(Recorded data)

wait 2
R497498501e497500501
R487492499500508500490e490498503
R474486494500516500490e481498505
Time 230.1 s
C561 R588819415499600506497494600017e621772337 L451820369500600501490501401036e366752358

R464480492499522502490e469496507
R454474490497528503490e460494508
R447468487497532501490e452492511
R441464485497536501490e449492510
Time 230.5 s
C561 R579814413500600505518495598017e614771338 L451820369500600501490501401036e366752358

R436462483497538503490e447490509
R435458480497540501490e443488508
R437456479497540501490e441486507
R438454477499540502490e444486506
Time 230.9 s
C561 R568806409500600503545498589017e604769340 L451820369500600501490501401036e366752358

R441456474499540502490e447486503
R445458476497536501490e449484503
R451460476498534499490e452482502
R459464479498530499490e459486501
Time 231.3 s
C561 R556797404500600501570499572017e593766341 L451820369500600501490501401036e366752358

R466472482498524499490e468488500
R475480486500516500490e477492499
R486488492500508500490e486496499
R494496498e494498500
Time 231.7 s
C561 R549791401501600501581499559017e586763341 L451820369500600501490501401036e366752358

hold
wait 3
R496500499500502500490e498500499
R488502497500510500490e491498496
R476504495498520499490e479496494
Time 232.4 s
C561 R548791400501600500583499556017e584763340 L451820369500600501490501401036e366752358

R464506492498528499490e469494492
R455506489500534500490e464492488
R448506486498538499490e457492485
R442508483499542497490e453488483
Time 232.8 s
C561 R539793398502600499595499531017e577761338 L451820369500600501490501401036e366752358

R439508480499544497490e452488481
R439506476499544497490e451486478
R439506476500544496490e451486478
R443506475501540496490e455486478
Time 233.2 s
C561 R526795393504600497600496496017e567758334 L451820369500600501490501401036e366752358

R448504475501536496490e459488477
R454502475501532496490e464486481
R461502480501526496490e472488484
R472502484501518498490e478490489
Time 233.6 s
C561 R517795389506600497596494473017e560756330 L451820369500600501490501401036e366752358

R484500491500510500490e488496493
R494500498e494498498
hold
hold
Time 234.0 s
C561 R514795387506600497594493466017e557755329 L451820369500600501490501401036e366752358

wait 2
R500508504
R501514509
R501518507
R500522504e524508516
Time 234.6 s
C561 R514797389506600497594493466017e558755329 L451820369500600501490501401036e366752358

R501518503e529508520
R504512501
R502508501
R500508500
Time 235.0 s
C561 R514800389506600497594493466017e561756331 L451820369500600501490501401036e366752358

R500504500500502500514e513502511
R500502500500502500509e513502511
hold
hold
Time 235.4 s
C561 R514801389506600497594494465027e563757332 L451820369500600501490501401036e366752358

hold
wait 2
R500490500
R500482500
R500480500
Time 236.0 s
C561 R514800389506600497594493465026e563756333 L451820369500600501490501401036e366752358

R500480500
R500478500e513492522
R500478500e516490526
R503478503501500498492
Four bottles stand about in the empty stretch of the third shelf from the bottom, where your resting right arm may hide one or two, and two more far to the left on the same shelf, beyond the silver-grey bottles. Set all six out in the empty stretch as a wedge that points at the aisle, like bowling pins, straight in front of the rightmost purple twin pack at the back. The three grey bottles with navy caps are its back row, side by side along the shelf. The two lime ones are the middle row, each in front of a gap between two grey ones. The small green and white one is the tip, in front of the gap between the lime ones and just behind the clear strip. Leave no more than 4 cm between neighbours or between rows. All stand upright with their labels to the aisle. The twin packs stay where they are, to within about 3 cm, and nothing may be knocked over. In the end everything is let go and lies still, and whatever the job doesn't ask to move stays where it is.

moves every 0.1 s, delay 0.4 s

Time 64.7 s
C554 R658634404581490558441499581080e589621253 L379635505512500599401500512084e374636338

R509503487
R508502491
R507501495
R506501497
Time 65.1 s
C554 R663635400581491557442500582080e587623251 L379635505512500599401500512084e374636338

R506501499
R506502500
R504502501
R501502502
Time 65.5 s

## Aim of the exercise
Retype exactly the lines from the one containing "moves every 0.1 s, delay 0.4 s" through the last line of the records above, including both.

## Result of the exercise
moves every 0.1 s, delay 0.4 s

Time 64.7 s
C554 R658634404581490558441499581080e589621253 L379635505512500599401500512084e374636338

R509503487
R508502491
R507501495
R506501497
Time 65.1 s
C554 R663635400581491557442500582080e587623251 L379635505512500599401500512084e374636338

R506501499
R506502500
R504502501
R501502502
Time 65.5 s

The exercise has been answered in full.